Autonomous Tech Could Ease Lincoln Tunnel Bus Traffic

Traffic on Route 495 to the Lincoln Tunnel in Weehauken, N.J., June 21, 2018.
Traffic on Route 495 to the Lincoln Tunnel in Weehauken, N.J., June 21, 2018.
AP Photo/Mark Lennihan, File

WEEHAWKEN, N.J. (AP) — More buses may be able to travel between New Jersey and New York City through the Lincoln Tunnel with the help of autonomous technology.

The Port Authority of New York and New Jersey on Thursday approved spending $4.8 million to award contracts to two firms to test whether sensors and other technology can shorten the distance between buses and boost speed in the tunnel's exclusive bus lane.

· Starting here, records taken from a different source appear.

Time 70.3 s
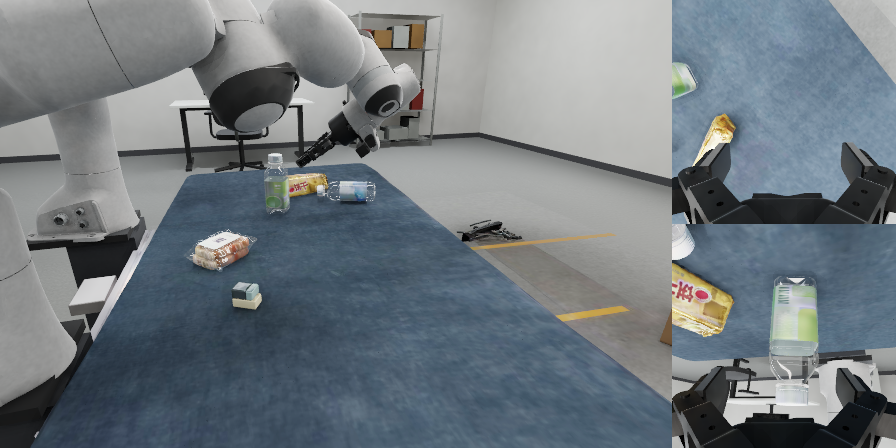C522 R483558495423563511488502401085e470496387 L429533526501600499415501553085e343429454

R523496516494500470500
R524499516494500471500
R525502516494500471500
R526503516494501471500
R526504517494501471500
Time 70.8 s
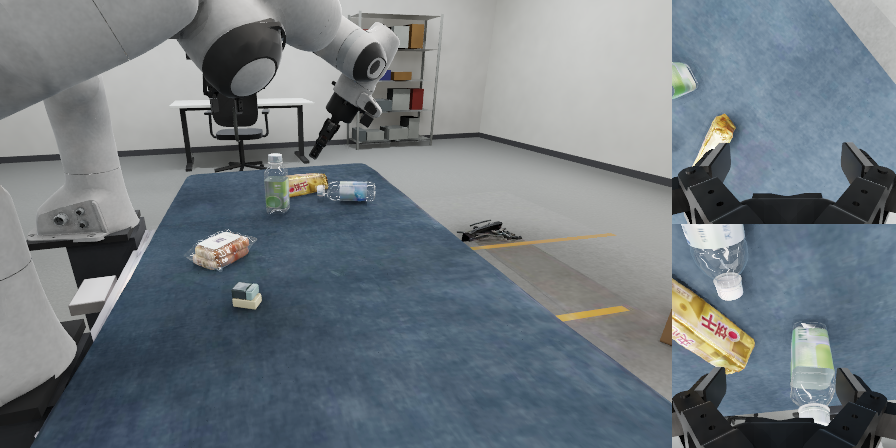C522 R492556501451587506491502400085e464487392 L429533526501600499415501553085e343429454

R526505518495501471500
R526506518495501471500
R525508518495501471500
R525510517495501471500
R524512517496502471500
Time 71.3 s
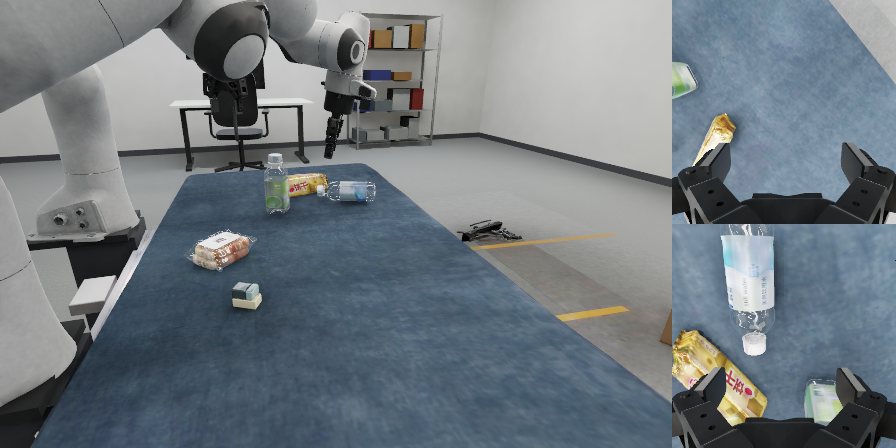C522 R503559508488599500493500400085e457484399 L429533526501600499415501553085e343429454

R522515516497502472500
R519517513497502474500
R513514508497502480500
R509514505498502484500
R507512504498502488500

The lane handles 1,850 buses carrying more than 70,000 passengers each weekday between 6 a.m. and 10 a.m., the agency said.

Bus drivers would still be behind the wheel and could still control their vehicles.

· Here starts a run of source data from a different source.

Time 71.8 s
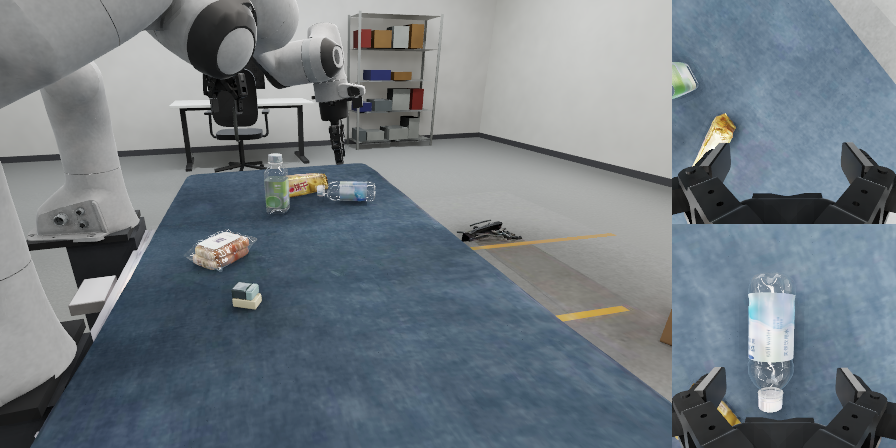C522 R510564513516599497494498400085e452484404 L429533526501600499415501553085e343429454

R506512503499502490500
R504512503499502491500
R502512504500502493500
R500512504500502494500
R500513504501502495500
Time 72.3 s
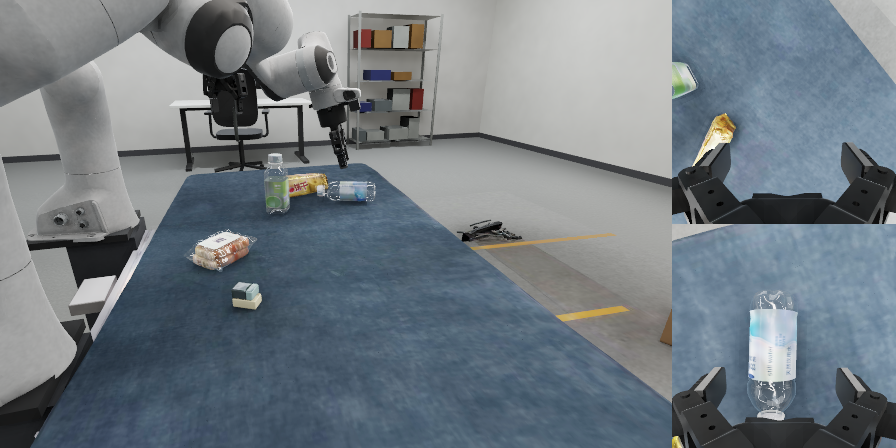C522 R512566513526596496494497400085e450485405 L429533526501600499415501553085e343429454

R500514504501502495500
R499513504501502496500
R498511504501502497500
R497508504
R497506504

“The Lincoln Tunnel’s ëxclusive bus lane was a groundbreaking innovation when it first opened in 1971 and it remains a key element of the trans-Hudson transit network,” said Port Authority chairman Kevin O’Toole. However, the demand now exceeds the bus capacity it can accommodate, O'Toole said.

Testing would begin off-site beginning next month and the technologies would eventually be demonstrated in the lane during early weekend hours on buses that are not carrying passengers. When the demonstration program ends in 2021, the agency will explore a pilot test of the best technology.